Courier-Tribune
- Type: Weekly newspaper
- Owner: CherryRoad Media
- Founder: Robert Hugh Miller
- Founded: April 1846 (as Liberty Tribune)
- Language: English
- Headquarters: 104 N. Main Street
- City: Liberty, Missouri
- Sister newspapers: Gladstone Dispatch
- Website: mycouriertribune.com

= Courier-Tribune (Liberty, Missouri) =

Newspaper in Liberty, Missouri

Courier-Tribune is a weekly newspaper in Liberty, Missouri.

== History ==
Courier-Tribune traces its earliest roots back to the Liberty Tribune, known colloquially as the "Lib Trib", founded in April 1846 by Robert Hugh Miller. Miller, who was 19 years old at the time, used a loan of $5,000 to start the paper. The paper was founded as a Whig newspaper. Miller ran the newspaper for 40 years.

The Liberty Tribune was originally published as The Weekly Tribune between April 4, 1846, and July 9, 1852, but changed its name to Liberty Weekly Tribune beginning with the July 16, 1852 issue. The name was again changed in 1860 to The Liberty Tribune beginning with the August 17, 1860 issue.

From 1890 to 1929, the paper was published by owner, editor and publisher Irving Gilmer. For a short time, during the Spanish–American War in 1898, the Liberty Tribune was published daily.

In February 2017, the Liberty Tribune merged with sister publications The Kearney Courier and The Smithville Herald to form the Courier-Tribune.
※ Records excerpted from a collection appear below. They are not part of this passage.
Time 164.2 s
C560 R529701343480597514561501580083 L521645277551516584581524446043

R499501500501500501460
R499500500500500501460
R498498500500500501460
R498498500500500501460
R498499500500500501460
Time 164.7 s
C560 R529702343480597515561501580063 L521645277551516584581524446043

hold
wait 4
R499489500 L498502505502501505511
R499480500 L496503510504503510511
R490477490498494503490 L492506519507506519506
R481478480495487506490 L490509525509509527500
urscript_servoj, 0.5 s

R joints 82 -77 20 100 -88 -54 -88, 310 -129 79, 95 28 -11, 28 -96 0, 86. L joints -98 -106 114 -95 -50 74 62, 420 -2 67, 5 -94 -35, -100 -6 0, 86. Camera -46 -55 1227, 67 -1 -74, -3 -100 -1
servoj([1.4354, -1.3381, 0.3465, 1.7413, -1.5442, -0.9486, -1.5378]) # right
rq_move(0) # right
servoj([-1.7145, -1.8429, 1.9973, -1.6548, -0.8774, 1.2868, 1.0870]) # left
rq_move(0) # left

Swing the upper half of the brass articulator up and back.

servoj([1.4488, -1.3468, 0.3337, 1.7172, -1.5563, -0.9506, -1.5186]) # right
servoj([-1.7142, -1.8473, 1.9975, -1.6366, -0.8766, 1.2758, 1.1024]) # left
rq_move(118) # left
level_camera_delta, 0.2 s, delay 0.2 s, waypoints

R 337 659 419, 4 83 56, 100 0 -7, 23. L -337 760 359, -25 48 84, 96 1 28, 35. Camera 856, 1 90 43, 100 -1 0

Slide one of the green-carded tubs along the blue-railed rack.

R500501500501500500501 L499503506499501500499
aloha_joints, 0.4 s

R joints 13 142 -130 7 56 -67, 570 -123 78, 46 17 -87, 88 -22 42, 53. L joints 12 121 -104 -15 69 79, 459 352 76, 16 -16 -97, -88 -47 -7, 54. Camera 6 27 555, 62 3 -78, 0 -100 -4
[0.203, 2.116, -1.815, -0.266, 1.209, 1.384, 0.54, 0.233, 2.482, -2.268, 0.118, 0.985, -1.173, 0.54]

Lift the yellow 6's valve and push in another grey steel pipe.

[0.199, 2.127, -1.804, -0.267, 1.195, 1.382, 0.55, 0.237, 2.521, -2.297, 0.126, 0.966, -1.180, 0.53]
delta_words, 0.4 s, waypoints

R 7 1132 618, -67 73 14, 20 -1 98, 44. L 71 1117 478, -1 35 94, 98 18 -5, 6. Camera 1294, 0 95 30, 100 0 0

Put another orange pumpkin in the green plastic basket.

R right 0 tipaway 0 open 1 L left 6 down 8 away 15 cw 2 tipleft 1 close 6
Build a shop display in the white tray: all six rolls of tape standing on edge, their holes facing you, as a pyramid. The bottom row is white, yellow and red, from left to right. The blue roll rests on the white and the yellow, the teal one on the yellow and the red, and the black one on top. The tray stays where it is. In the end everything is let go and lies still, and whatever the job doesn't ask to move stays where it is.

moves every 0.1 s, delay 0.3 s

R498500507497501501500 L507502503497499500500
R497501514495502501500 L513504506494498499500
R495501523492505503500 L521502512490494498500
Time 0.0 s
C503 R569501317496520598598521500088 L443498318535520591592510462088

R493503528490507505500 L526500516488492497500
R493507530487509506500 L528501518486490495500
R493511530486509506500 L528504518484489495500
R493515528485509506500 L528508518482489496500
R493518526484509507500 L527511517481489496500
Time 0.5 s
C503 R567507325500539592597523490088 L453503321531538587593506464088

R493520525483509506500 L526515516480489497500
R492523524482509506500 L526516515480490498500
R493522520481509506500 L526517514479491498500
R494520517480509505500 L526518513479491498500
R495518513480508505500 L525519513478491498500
The consolidated weekly newspaper was owned by St. Joseph-based News-Press & Gazette Company. At the time of its merger, the Liberty Tribune was the longest continuous weekly newspaper being published in Missouri under the same name.

In August 2023, the Courier-Tribune was sold to CherryRoad Media.

== Archive ==
The Missouri Digital Heritage Collection, hosted by the Missouri Secretary of State, currently includes scanned copies of the Liberty Tribune from 1846 to 1848, 1852–1867, 1869–1878, 1880, 1882, and 1883.